The first and second dielectric layers 130a, 130b are based on silicon oxide, aluminum oxide, silicon nitride, aluminum nitride, a mixed aluminum-silicon nitride, silicon oxynitride or aluminum oxynitride. In a specific embodiment, the first and second dielectric layers 130a, 130b is silicon nitride. The presence of the first dielectric layer 130a on the glass substrate 110 has the particular benefit of inhibiting the migration of sodium ions from the glass substrate 110 by diffusion or otherwise into the solar-radiation absorbing layer 120 either during formation of that solar-radiation absorbing layer 120 or during a subsequent high temperature treatment.

The thickness of the first and second dielectric layers 130a, 130b are modified in such a way that the reflection color on the face of the glass substrate 110 facing the external environment is grey or bluish grey. This is verified by the coated glass 100 having a* _ext value ranging between 1- and -5 and b* _ext value ranging between -3 and -8. Alongside this, the reflection color of the face of the glass substrate 110 facing inside the compartments of the vehicle is maintained to be very neutral, wherein the a* _mt , b* _mt values range between 0 and -3.3. This helps to avoid discomfort to vehicle occupants especially during night where there is an internal source of light present inside the vehicle and the reflectance of the glass does not interfere with the light source inside the vehicle. Accordingly, the first dielectric layer 130a has a thickness ranging between 10 nm to 30 nm and the second dielectric layer 130b has a thickness ranging between 20 nm to 50 nm.

The overcoat layer 140 is based on titanium oxide, titanium zirconium oxide, titanium zirconium hafnium nitride or silicon oxide. The primary function of the overcoat layer 140 is the mechanical and chemical protection of the underlying layers of the multilayer stack 200. Depending on its thickness as well as that of the underlying layers, it may also have an interferential role and thus contribute to the reflection aspect of the coated glass 100. Its thickness is at most 10 nm and preferably at least 5 nm. The actual thickness is chosen depending on the desired properties of the coated glass 100, bearing in mind the desirability of satisfactory visible light transmissivity coupled with efficient energy screening and suitable abrasion resistance.
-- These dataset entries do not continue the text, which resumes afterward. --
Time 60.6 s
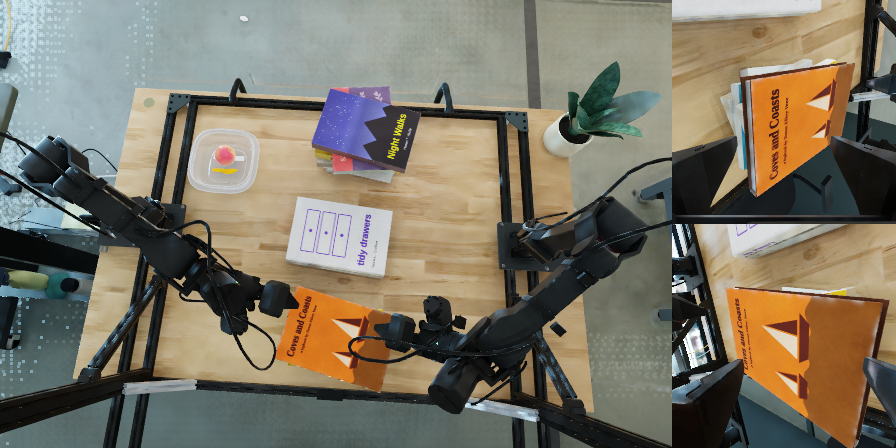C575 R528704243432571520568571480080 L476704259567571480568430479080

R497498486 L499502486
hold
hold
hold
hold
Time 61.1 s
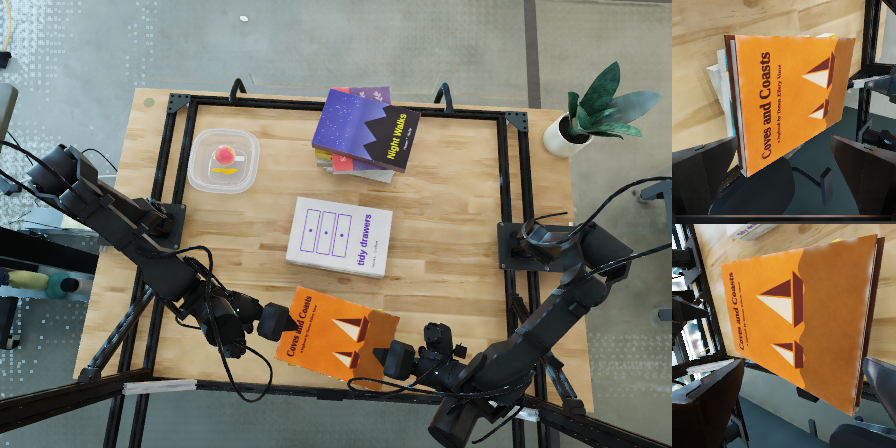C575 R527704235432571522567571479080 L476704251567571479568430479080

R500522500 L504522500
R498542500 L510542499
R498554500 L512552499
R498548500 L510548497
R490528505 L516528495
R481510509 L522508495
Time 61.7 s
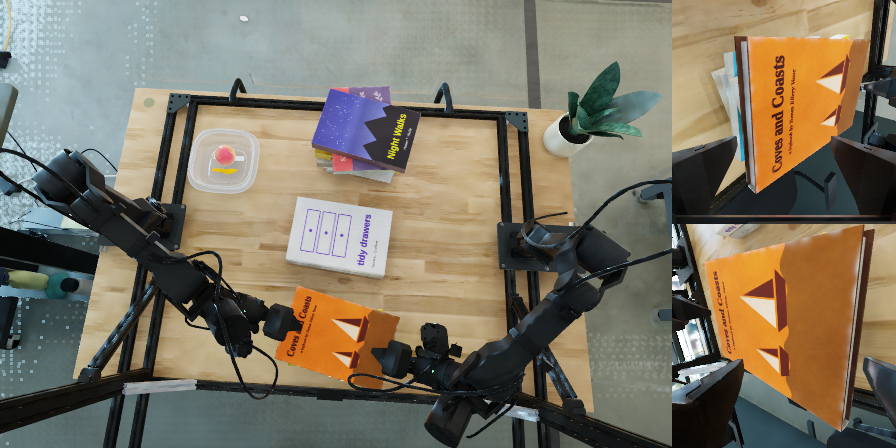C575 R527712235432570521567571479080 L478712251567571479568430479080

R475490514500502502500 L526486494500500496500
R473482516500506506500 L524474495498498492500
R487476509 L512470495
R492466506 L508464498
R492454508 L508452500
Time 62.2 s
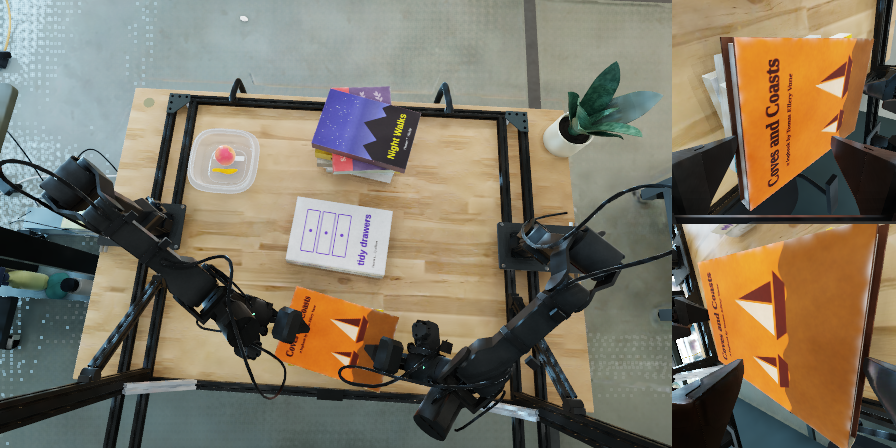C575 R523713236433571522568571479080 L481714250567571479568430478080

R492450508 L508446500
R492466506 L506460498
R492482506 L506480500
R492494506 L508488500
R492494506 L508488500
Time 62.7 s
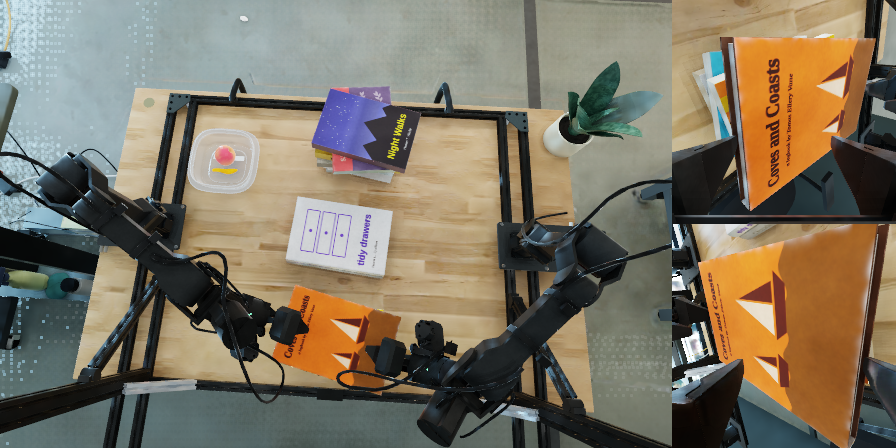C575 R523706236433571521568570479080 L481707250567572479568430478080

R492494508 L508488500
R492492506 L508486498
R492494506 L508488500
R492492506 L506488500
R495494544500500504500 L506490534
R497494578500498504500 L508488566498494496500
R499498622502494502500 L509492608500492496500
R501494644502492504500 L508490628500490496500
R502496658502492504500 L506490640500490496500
The extent to which light is absorbed by the coated glass 100 increases with the thickness of the multilayer stack 200, but it is also necessary to take account of the interference effect of light which is reflected at the faces of the multilayer stack 200. The addition of the overcoat layer 140 above the second dielectric layer 130b does not increase the overall thickness of the multilayer stack 200 effectively because of the very thin solar-radiation absorbing layer 120 which otherwise as in the prior art references are always more than 10 nm, especially at least more than 5 nm.
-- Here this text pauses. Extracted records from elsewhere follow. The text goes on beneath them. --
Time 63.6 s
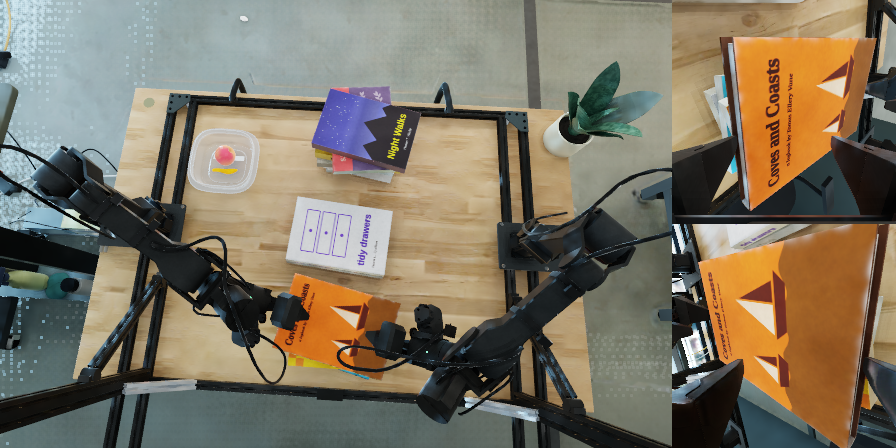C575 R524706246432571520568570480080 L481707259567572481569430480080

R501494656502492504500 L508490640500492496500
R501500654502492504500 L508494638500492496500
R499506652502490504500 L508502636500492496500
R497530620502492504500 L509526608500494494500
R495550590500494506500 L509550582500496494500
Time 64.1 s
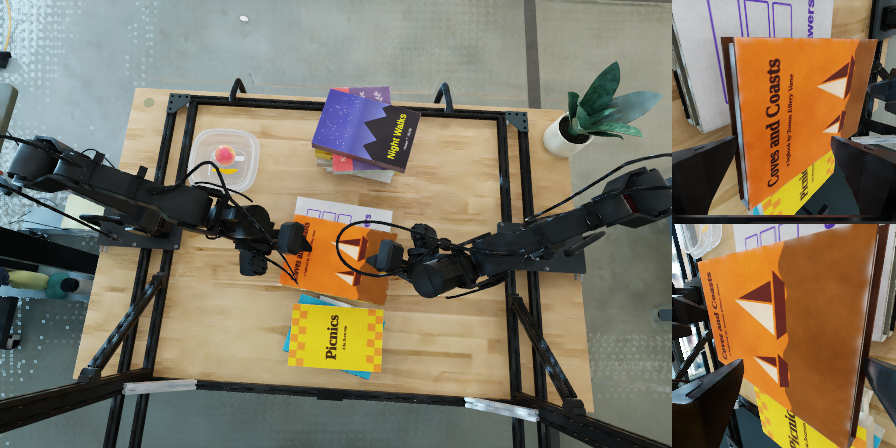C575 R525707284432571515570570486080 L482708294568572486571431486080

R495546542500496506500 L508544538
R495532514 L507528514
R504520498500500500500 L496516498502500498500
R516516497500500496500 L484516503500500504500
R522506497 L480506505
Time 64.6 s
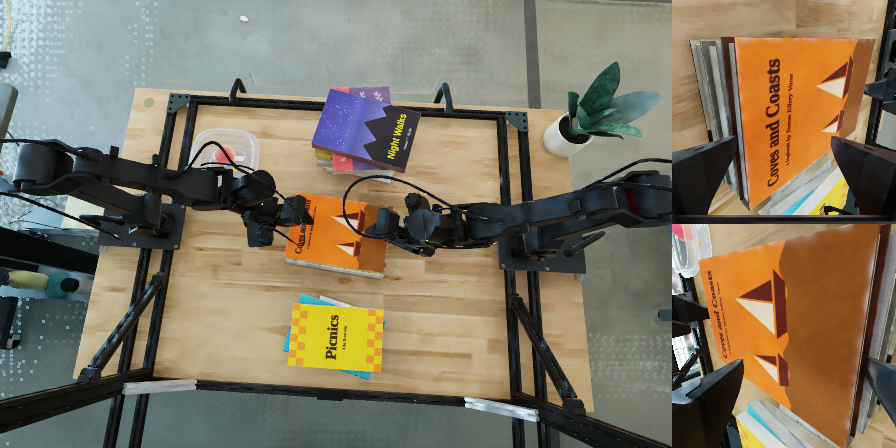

In one embodiment of the present disclosure, all the layers of the multilayer stack 200 are deposited one by one on the glass substrate 110 preferably by magnetron sputtering technique in a reactive atmosphere, but could be carried out by any vacuum deposition technique allowing good control over the optical performance of the various layers in the multilayer stack 200.

The layers of the multilayer stack 200 must also lend themselves to the forming of window glazings for vehicles. These are subjected to heat treatments during fabrication, especially the bending of coated glass, or during toughening intended to give the coated glass reinforced mechanical properties. The layers of the multilayer stack 200 described in the present disclosure withstand these treatments without their properties being degraded. These treatments include temperatures which exceed 630° C for about 10 minutes. The layers of the multilayer stack 200 conserve their properties when subjected to such extreme temperatures.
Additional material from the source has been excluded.